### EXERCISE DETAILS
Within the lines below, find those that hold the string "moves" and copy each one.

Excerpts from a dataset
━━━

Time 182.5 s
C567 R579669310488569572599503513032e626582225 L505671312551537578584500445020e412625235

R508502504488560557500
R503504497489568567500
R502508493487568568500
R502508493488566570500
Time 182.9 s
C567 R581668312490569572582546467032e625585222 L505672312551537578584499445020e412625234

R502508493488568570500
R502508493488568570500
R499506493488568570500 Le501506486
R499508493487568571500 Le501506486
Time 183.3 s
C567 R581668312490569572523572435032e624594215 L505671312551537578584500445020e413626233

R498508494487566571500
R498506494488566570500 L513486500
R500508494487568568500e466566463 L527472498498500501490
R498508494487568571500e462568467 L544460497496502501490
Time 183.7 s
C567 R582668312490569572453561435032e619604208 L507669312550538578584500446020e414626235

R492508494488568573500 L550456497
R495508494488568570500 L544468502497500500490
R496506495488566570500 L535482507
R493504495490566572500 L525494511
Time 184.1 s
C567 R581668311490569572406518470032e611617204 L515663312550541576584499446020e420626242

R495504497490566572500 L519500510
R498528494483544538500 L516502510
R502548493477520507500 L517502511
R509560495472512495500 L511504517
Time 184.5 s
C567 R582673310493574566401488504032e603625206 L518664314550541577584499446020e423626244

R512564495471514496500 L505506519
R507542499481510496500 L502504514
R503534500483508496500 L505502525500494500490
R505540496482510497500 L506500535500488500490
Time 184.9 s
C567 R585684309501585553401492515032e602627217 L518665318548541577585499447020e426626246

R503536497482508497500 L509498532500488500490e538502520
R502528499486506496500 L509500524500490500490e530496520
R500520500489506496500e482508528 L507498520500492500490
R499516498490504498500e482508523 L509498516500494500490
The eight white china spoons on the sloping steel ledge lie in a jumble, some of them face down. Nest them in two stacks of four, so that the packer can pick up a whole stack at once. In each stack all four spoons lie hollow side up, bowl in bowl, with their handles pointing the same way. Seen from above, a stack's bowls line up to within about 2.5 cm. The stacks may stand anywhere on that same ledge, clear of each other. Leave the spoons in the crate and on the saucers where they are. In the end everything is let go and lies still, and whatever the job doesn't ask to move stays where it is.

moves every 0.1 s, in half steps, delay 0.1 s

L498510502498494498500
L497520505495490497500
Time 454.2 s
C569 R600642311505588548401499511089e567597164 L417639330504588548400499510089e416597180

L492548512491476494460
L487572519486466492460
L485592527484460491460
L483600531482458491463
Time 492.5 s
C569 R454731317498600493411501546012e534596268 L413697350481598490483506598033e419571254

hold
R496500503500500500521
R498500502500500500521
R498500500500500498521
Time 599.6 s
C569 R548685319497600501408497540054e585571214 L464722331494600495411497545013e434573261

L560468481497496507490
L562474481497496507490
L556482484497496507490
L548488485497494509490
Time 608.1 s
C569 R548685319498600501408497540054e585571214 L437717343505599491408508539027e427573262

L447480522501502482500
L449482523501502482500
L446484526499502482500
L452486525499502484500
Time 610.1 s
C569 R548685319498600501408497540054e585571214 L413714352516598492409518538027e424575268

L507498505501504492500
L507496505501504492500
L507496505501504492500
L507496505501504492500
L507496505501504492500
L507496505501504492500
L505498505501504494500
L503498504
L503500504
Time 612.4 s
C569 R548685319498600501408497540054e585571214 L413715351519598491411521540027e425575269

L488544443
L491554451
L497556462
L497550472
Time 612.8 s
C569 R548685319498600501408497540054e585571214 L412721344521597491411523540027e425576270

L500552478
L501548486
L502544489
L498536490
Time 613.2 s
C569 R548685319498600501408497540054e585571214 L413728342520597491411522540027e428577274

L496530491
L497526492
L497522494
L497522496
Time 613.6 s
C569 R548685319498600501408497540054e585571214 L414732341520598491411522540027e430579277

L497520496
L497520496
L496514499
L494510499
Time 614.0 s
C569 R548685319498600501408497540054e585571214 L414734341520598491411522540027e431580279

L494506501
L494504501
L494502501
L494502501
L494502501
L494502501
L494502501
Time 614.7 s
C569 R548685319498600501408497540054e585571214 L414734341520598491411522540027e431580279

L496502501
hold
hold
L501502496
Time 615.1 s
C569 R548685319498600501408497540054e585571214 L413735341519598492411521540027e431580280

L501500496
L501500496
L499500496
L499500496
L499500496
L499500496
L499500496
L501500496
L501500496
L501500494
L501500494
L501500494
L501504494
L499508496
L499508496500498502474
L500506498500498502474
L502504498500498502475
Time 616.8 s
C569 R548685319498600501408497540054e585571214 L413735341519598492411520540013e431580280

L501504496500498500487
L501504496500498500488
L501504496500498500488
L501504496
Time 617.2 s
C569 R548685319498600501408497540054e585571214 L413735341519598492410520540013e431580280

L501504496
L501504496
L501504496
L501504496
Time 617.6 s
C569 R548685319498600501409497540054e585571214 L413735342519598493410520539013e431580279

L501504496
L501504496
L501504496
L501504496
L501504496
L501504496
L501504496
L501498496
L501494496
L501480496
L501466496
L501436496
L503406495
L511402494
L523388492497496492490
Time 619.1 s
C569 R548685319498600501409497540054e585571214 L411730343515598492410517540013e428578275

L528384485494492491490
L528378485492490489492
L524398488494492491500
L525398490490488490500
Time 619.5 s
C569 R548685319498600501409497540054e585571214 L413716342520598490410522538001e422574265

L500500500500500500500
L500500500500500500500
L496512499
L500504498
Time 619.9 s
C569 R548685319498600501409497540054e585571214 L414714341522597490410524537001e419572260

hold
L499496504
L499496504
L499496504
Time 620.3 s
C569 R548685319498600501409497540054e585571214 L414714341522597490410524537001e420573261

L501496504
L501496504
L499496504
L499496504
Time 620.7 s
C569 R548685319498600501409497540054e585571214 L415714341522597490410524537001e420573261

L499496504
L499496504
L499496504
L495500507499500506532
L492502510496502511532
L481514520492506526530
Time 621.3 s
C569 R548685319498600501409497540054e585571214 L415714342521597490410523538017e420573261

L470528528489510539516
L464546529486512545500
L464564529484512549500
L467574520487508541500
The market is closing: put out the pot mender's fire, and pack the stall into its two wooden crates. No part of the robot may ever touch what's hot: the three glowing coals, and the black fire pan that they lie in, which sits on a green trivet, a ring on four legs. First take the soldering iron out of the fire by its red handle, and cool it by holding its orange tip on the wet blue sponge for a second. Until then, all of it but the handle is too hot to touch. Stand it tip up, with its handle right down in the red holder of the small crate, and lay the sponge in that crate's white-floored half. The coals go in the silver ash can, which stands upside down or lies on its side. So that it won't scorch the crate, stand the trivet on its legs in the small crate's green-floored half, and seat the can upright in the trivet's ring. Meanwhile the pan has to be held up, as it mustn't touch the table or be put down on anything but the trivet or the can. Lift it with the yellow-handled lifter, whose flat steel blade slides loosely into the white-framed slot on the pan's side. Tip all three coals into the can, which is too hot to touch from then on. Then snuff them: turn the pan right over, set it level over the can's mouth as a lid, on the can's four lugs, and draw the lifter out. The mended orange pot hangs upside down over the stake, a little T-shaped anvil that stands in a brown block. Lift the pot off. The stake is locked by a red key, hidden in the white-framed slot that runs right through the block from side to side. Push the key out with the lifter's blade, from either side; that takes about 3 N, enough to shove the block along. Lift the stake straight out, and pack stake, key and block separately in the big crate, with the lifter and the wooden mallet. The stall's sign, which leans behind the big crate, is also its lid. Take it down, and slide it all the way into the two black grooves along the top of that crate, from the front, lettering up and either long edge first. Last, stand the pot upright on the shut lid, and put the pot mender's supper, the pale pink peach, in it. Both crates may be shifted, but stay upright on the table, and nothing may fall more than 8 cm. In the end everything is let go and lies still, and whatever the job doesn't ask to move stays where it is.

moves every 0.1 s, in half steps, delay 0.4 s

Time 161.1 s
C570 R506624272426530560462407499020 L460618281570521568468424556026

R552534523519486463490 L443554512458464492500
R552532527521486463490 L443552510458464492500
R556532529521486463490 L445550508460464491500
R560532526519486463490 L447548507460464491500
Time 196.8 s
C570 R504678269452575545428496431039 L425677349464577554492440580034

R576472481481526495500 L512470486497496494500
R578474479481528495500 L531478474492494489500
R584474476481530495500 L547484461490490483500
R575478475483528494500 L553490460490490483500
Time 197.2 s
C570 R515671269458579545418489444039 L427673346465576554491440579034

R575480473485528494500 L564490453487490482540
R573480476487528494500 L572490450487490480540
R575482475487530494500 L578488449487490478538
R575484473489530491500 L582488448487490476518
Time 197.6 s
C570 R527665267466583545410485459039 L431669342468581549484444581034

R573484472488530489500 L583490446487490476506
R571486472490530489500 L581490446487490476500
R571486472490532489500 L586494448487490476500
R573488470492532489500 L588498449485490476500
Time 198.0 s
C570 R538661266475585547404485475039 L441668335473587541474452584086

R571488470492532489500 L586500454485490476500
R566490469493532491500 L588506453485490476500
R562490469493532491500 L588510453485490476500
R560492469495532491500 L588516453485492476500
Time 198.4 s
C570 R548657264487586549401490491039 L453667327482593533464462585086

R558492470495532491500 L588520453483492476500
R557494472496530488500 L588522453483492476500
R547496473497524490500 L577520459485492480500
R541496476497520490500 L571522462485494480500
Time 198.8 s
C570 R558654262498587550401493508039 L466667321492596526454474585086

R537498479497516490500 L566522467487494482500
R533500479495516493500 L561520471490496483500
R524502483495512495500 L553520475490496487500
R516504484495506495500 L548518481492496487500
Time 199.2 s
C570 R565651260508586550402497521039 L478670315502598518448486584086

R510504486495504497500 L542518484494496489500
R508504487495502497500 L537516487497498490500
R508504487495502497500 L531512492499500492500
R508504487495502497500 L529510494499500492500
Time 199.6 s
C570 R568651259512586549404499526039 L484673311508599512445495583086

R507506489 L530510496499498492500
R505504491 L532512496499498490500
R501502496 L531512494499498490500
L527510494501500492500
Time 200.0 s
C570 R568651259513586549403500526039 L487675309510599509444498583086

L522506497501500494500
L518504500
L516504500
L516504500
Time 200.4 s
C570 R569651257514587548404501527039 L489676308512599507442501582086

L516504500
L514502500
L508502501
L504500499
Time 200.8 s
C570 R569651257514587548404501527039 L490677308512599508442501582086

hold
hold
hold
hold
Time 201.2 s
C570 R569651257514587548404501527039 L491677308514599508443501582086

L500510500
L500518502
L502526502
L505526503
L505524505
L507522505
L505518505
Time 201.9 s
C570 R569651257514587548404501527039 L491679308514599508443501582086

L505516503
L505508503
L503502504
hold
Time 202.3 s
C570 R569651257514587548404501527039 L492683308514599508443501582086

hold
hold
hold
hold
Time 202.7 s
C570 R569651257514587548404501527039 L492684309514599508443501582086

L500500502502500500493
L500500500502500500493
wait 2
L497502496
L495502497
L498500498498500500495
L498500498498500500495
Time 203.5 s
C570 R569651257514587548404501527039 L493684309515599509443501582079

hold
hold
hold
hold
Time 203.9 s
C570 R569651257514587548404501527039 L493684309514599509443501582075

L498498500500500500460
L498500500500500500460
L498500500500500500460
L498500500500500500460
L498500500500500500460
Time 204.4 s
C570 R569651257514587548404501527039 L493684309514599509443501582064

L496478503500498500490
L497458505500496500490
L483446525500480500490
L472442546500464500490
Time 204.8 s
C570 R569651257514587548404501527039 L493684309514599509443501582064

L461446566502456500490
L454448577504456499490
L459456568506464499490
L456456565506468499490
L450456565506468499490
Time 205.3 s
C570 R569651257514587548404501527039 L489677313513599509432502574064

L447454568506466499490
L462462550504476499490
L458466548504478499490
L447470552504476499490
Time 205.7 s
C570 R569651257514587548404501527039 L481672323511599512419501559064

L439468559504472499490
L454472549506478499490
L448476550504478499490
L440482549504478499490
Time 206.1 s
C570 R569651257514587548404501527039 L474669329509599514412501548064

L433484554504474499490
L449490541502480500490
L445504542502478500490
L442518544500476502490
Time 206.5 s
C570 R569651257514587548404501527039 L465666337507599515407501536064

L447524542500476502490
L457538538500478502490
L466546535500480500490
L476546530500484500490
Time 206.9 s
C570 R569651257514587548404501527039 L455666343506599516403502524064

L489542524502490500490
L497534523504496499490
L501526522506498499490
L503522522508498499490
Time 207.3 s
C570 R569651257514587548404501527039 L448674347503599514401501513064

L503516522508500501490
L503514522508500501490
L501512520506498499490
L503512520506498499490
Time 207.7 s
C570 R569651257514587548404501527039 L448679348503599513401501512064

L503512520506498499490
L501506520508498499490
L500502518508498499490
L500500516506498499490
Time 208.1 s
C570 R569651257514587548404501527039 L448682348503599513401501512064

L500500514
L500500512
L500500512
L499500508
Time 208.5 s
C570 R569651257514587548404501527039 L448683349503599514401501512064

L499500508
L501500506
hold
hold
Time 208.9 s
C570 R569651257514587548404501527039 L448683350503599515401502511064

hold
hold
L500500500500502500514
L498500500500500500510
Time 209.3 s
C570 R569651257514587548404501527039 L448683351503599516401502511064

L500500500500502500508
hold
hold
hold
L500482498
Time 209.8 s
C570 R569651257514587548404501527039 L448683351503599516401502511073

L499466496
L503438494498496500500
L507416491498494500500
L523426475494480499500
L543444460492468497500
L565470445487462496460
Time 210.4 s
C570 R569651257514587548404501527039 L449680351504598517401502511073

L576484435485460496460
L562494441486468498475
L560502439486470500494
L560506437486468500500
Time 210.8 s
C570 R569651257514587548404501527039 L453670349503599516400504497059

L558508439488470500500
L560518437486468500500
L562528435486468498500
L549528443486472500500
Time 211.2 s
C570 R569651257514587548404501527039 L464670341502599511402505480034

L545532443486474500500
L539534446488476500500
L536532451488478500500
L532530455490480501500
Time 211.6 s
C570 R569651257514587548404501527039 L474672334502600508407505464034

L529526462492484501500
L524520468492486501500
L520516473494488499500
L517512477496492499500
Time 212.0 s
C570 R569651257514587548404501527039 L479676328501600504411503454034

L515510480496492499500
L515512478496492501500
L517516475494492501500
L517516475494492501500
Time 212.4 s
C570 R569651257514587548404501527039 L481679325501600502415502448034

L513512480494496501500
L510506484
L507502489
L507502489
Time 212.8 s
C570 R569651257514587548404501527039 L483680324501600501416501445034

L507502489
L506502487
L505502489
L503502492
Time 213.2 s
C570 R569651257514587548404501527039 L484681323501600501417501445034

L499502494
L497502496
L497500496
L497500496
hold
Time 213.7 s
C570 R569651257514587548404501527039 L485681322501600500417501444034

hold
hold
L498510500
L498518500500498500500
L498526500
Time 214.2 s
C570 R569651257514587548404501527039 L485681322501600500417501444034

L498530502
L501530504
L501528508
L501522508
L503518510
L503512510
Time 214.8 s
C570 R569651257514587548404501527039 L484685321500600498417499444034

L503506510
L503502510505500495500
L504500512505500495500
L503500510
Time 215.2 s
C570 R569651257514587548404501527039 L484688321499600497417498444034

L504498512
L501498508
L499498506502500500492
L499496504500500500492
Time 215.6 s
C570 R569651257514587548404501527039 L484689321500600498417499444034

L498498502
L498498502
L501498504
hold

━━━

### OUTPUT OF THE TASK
moves every 0.1 s, in half steps, delay 0.1 s
moves every 0.1 s, in half steps, delay 0.4 s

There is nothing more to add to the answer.